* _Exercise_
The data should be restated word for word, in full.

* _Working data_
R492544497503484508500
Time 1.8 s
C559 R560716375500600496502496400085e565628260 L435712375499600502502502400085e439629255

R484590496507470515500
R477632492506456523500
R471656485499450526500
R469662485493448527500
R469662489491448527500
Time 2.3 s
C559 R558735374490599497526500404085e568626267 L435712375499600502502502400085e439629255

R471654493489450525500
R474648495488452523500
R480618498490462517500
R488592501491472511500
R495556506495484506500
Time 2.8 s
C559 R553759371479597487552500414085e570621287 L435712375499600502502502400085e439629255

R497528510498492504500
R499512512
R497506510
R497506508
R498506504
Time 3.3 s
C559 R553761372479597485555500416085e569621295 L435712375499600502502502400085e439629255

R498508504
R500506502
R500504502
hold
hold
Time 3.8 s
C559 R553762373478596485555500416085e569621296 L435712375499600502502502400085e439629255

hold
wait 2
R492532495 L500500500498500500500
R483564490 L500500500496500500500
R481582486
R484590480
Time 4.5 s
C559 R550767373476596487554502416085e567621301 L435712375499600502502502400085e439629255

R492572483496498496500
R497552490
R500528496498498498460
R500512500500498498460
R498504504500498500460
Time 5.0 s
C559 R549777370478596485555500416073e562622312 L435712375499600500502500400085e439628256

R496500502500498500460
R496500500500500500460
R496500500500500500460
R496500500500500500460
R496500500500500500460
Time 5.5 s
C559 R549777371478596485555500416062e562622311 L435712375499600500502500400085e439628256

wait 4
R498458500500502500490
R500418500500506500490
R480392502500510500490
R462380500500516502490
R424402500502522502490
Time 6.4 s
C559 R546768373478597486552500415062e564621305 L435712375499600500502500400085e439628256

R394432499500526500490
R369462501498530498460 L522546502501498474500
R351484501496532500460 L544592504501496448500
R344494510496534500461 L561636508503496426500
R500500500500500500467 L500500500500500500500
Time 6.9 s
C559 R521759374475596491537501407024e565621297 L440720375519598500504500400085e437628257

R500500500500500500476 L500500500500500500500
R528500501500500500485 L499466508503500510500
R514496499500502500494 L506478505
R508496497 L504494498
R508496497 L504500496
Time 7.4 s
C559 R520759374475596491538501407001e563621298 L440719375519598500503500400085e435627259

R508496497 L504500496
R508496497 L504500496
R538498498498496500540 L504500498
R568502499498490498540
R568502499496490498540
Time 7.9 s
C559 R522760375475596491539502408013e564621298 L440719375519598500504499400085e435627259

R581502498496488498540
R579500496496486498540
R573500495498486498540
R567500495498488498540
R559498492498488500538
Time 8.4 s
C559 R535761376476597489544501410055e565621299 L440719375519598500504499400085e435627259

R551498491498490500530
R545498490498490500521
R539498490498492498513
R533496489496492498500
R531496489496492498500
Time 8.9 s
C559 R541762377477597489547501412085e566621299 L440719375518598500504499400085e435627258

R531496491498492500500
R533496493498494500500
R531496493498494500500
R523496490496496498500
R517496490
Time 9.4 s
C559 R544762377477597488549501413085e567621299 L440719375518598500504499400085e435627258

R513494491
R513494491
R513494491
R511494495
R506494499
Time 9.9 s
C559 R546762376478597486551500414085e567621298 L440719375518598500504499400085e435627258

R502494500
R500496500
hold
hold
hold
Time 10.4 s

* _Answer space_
R492544497503484508500
Time 1.8 s
C559 R560716375500600496502496400085e565628260 L435712375499600502502502400085e439629255

R484590496507470515500
R477632492506456523500
R471656485499450526500
R469662485493448527500
R469662489491448527500
Time 2.3 s
C559 R558735374490599497526500404085e568626267 L435712375499600502502502400085e439629255

R471654493489450525500
R474648495488452523500
R480618498490462517500
R488592501491472511500
R495556506495484506500
Time 2.8 s
C559 R553759371479597487552500414085e570621287 L435712375499600502502502400085e439629255

R497528510498492504500
R499512512
R497506510
R497506508
R498506504
Time 3.3 s
C559 R553761372479597485555500416085e569621295 L435712375499600502502502400085e439629255

R498508504
R500506502
R500504502
hold
hold
Time 3.8 s
C559 R553762373478596485555500416085e569621296 L435712375499600502502502400085e439629255

hold
wait 2
R492532495 L500500500498500500500
R483564490 L500500500496500500500
R481582486
R484590480
Time 4.5 s
C559 R550767373476596487554502416085e567621301 L435712375499600502502502400085e439629255

R492572483496498496500
R497552490
R500528496498498498460
R500512500500498498460
R498504504500498500460
Time 5.0 s
C559 R549777370478596485555500416073e562622312 L435712375499600500502500400085e439628256

R496500502500498500460
R496500500500500500460
R496500500500500500460
R496500500500500500460
R496500500500500500460
Time 5.5 s
C559 R549777371478596485555500416062e562622311 L435712375499600500502500400085e439628256

wait 4
R498458500500502500490
R500418500500506500490
R480392502500510500490
R462380500500516502490
R424402500502522502490
Time 6.4 s
C559 R546768373478597486552500415062e564621305 L435712375499600500502500400085e439628256

R394432499500526500490
R369462501498530498460 L522546502501498474500
R351484501496532500460 L544592504501496448500
R344494510496534500461 L561636508503496426500
R500500500500500500467 L500500500500500500500
Time 6.9 s
C559 R521759374475596491537501407024e565621297 L440720375519598500504500400085e437628257

R500500500500500500476 L500500500500500500500
R528500501500500500485 L499466508503500510500
R514496499500502500494 L506478505
R508496497 L504494498
R508496497 L504500496
Time 7.4 s
C559 R520759374475596491538501407001e563621298 L440719375519598500503500400085e435627259

R508496497 L504500496
R508496497 L504500496
R538498498498496500540 L504500498
R568502499498490498540
R568502499496490498540
Time 7.9 s
C559 R522760375475596491539502408013e564621298 L440719375519598500504499400085e435627259

R581502498496488498540
R579500496496486498540
R573500495498486498540
R567500495498488498540
R559498492498488500538
Time 8.4 s
C559 R535761376476597489544501410055e565621299 L440719375519598500504499400085e435627259

R551498491498490500530
R545498490498490500521
R539498490498492498513
R533496489496492498500
R531496489496492498500
Time 8.9 s
C559 R541762377477597489547501412085e566621299 L440719375518598500504499400085e435627258

R531496491498492500500
R533496493498494500500
R531496493498494500500
R523496490496496498500
R517496490
Time 9.4 s
C559 R544762377477597488549501413085e567621299 L440719375518598500504499400085e435627258

R513494491
R513494491
R513494491
R511494495
R506494499
Time 9.9 s
C559 R546762376478597486551500414085e567621298 L440719375518598500504499400085e435627258

R502494500
R500496500
hold
hold
hold
Time 10.4 s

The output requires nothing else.